The Python interface allows you to pass options directly to HTML Tidy. For a complete list of options, see the HTML Tidy Configuration Options Quick Reference or, from the command line, run tidy -help-config.

This module sets certain default options, as follows:

BASE_OPTIONS = {
    "output-xhtml": 1,     # XHTML instead of HTML4
    "indent": 1,           # Pretty; not too much of a performance hit
    "tidy-mark": 0,        # No tidy meta tag in output
    "wrap": 0,             # No wrapping
    "alt-text": "",        # Help ensure validation
    "doctype": 'strict',   # Little sense in transitional for tool-generated markup...
    "force-output": 1,     # May not get what you expect but you will get something
    }

If you do not like these options to be set for you, do the following after importing tidylib:

tidylib.BASE_OPTIONS = {}

Function reference

tidylib.tidy_document(text, options=None, keep_doc=False)

Run a string with markup through Tidy and return the entire document.

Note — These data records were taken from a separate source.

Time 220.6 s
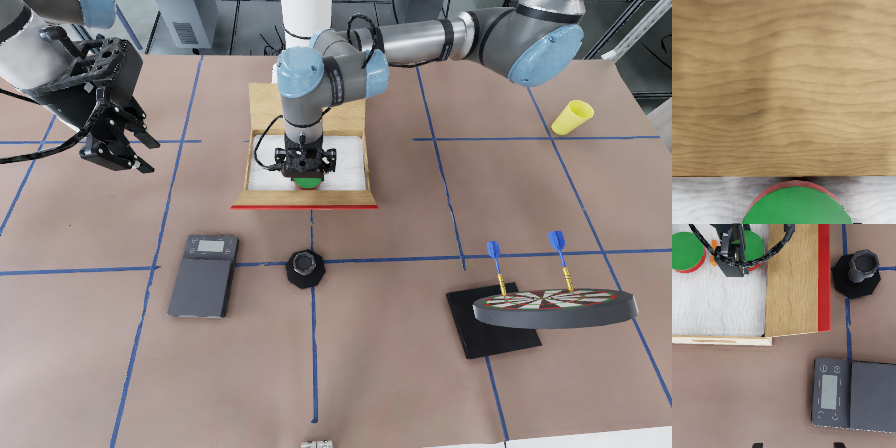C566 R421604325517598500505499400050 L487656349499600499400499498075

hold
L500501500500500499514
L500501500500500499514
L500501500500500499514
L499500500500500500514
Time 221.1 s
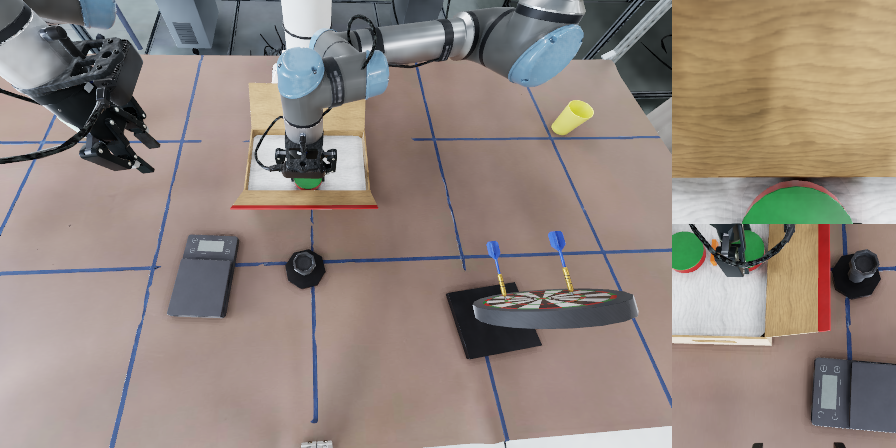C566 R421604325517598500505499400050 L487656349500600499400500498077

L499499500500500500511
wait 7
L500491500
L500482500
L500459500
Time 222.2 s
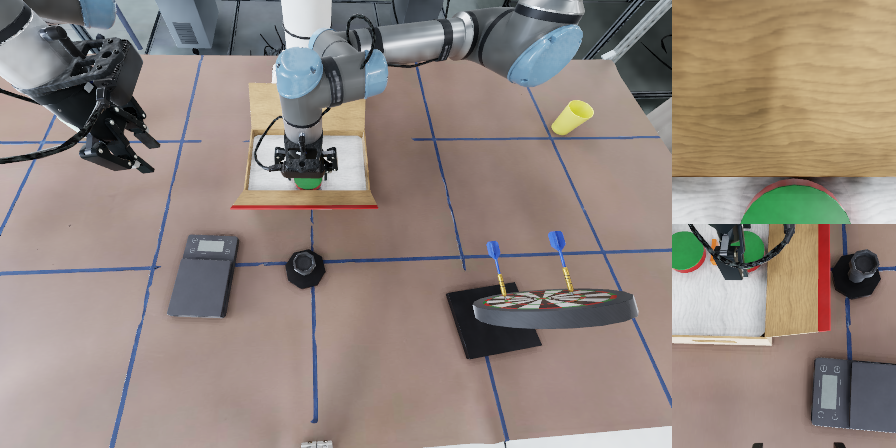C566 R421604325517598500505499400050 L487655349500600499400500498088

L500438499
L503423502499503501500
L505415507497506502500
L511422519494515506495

text (str): The markup, which may be anything from an empty string to a complete XHTML document. Unicode values are supported; they will be encoded as utf-8, and tidylib’s output will be decoded back to a unicode object.

options (dict): Options passed directly to tidylib; see the tidylib docs or run tidy -help-config from the command line.

keep_doc (boolean): If True, store 1 document object per thread and re-use it, for a slight performance boost especially when tidying very large numbers of very short documents.

-> (str, str): The tidied markup [0] and warning/error messages[1]. Warnings and errors are returned just as tidylib returns them.

tidylib.tidy_fragment(text, options=None, keep_doc=False)

Tidy a string with markup and return it without the rest of the document. Tidy normally returns a full XHTML document; this function returns only the contents of the <body> element and is meant to be used for snippets. Calling tidy_fragment on elements that don’t go in the <body>, like <title>, will produce odd behavior.

Arguments and return value as tidy_document. Note that tidy will always complain about the lack of a doctype and <title> element in fragments, and these errors are not stripped out for you.

tidylib.release_tidy_doc()
Release the stored document object in the current thread. Only useful if you have called tidy_document or tidy_fragament with keep_doc=True.